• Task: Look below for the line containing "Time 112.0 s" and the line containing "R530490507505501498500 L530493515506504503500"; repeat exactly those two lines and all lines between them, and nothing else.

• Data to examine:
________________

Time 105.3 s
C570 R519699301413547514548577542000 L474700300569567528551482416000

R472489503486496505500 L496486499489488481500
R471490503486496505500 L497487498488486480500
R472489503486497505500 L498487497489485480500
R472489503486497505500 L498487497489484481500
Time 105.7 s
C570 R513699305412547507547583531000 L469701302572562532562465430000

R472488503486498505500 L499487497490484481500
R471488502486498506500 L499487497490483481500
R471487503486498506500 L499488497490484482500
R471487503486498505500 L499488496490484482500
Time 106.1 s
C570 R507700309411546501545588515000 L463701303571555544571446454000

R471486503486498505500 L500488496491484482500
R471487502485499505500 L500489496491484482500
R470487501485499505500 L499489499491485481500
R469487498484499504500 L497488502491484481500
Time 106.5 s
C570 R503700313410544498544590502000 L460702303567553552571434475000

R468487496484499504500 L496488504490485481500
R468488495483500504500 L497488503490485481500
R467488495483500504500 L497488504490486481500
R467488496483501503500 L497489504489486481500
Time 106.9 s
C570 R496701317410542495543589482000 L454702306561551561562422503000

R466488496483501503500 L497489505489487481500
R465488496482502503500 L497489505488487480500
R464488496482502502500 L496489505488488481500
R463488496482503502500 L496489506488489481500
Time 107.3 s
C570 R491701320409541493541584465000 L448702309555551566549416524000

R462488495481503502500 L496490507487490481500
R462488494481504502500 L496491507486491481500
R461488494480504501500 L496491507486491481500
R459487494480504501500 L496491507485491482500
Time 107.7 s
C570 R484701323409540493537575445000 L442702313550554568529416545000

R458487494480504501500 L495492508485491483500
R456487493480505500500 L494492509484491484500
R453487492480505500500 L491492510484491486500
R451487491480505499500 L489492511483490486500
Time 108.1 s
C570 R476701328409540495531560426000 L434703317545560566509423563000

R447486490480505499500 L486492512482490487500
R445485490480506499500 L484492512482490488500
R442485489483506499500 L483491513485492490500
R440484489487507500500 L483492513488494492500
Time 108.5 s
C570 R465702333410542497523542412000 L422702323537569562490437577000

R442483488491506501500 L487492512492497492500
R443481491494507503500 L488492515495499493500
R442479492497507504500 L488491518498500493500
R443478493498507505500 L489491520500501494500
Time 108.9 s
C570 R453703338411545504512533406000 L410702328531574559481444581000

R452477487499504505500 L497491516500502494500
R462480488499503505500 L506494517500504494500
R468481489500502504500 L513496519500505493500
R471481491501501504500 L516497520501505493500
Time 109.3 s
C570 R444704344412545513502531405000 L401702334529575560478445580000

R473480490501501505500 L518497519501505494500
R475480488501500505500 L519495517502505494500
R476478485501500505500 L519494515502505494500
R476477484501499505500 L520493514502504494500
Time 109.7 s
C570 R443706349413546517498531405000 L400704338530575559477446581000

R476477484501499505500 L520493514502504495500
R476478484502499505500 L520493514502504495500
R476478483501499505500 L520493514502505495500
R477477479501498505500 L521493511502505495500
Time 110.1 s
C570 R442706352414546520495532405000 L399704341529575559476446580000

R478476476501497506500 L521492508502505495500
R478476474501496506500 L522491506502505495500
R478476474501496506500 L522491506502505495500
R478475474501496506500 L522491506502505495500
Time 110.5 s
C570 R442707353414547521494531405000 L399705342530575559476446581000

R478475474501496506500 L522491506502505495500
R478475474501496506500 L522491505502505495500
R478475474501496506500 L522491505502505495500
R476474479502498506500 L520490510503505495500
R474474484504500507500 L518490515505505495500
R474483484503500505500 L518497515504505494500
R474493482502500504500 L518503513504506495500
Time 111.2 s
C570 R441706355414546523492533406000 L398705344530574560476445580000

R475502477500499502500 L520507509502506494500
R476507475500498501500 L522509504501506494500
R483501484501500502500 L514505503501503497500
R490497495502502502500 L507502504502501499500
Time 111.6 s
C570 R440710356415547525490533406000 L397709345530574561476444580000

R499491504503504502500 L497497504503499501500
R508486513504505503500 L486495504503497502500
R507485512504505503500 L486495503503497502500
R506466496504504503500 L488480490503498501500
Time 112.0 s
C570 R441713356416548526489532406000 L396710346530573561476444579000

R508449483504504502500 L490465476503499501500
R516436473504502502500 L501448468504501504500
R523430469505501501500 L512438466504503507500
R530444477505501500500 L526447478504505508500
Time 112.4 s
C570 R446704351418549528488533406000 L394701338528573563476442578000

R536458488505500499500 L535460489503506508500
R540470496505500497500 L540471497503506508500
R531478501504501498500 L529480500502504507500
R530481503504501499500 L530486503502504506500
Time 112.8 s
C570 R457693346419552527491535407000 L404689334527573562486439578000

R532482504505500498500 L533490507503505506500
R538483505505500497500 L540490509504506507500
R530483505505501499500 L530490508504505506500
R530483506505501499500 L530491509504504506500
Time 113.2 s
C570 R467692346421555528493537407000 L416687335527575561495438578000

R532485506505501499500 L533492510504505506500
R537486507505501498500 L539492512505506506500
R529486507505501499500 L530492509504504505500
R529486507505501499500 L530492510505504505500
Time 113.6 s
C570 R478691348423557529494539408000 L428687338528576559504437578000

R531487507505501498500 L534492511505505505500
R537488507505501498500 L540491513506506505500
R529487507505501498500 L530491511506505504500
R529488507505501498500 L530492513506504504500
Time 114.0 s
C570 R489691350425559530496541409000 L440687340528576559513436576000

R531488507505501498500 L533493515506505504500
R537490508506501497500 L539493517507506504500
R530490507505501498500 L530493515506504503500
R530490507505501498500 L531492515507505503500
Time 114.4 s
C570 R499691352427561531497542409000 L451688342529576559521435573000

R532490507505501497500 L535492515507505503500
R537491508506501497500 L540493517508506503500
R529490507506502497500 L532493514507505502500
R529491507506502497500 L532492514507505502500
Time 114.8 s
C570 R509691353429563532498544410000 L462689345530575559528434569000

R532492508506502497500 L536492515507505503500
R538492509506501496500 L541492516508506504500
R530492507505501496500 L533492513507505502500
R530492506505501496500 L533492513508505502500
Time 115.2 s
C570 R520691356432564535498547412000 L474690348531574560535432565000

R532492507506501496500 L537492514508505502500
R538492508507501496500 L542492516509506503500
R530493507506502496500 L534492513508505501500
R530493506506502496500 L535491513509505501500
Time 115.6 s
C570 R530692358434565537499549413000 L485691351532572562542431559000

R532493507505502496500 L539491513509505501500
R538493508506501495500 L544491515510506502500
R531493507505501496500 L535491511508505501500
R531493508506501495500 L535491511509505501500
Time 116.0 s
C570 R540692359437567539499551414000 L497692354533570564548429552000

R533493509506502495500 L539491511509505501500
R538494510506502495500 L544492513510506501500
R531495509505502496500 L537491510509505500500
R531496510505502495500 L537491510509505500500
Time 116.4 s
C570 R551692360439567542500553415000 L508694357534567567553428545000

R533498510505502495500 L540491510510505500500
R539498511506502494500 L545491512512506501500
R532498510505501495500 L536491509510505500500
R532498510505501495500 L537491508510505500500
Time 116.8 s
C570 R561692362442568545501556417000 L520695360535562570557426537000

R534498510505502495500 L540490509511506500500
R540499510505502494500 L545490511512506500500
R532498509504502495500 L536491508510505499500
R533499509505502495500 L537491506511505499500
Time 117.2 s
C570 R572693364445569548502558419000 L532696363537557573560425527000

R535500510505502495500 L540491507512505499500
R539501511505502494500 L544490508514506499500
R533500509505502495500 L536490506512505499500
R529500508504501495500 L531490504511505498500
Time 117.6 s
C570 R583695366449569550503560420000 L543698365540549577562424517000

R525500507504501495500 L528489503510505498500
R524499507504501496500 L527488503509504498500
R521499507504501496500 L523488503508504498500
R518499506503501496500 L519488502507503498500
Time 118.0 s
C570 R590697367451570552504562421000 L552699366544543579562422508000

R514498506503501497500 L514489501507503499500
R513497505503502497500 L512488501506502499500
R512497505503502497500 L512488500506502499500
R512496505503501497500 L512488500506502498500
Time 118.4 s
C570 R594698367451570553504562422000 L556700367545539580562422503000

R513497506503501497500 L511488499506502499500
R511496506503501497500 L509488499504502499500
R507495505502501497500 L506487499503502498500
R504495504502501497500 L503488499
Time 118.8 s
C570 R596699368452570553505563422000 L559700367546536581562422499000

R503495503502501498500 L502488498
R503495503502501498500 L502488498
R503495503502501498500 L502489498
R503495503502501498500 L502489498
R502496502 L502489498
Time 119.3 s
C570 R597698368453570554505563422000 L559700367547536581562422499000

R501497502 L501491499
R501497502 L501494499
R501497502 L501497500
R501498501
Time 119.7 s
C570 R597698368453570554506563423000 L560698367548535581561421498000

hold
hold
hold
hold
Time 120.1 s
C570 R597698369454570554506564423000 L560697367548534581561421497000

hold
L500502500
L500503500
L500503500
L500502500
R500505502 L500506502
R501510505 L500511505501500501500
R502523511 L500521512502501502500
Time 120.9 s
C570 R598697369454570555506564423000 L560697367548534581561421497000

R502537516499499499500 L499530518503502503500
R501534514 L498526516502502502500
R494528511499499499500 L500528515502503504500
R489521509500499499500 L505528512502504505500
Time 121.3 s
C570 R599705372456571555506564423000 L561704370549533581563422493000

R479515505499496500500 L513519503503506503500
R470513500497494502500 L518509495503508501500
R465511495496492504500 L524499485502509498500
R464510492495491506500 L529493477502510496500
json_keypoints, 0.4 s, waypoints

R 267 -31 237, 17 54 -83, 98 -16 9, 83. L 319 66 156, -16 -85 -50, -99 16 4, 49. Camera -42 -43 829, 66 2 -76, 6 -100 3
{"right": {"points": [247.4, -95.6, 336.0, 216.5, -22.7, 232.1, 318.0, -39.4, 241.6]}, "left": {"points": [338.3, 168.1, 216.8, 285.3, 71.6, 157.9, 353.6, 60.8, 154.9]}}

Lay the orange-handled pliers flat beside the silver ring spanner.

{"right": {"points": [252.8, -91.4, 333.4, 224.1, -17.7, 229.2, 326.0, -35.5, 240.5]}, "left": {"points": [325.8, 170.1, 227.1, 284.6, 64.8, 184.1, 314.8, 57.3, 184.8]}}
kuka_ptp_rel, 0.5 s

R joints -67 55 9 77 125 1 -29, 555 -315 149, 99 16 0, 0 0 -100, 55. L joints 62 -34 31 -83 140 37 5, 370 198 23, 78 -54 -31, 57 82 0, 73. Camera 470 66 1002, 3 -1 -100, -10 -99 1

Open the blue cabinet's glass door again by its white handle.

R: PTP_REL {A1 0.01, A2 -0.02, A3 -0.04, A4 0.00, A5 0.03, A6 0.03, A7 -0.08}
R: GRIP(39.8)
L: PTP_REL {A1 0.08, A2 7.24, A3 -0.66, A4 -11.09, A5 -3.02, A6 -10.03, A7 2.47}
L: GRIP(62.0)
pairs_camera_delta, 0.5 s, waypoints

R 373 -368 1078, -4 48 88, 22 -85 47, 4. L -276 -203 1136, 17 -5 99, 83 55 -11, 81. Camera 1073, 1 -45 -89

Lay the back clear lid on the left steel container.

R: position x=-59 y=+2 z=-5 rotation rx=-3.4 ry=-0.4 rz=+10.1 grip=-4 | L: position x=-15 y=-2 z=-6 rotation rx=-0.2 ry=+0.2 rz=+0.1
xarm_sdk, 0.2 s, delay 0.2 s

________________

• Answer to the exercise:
Time 112.0 s
C570 R441713356416548526489532406000 L396710346530573561476444579000

R508449483504504502500 L490465476503499501500
R516436473504502502500 L501448468504501504500
R523430469505501501500 L512438466504503507500
R530444477505501500500 L526447478504505508500
Time 112.4 s
C570 R446704351418549528488533406000 L394701338528573563476442578000

R536458488505500499500 L535460489503506508500
R540470496505500497500 L540471497503506508500
R531478501504501498500 L529480500502504507500
R530481503504501499500 L530486503502504506500
Time 112.8 s
C570 R457693346419552527491535407000 L404689334527573562486439578000

R532482504505500498500 L533490507503505506500
R538483505505500497500 L540490509504506507500
R530483505505501499500 L530490508504505506500
R530483506505501499500 L530491509504504506500
Time 113.2 s
C570 R467692346421555528493537407000 L416687335527575561495438578000

R532485506505501499500 L533492510504505506500
R537486507505501498500 L539492512505506506500
R529486507505501499500 L530492509504504505500
R529486507505501499500 L530492510505504505500
Time 113.6 s
C570 R478691348423557529494539408000 L428687338528576559504437578000

R531487507505501498500 L534492511505505505500
R537488507505501498500 L540491513506506505500
R529487507505501498500 L530491511506505504500
R529488507505501498500 L530492513506504504500
Time 114.0 s
C570 R489691350425559530496541409000 L440687340528576559513436576000

R531488507505501498500 L533493515506505504500
R537490508506501497500 L539493517507506504500
R530490507505501498500 L530493515506504503500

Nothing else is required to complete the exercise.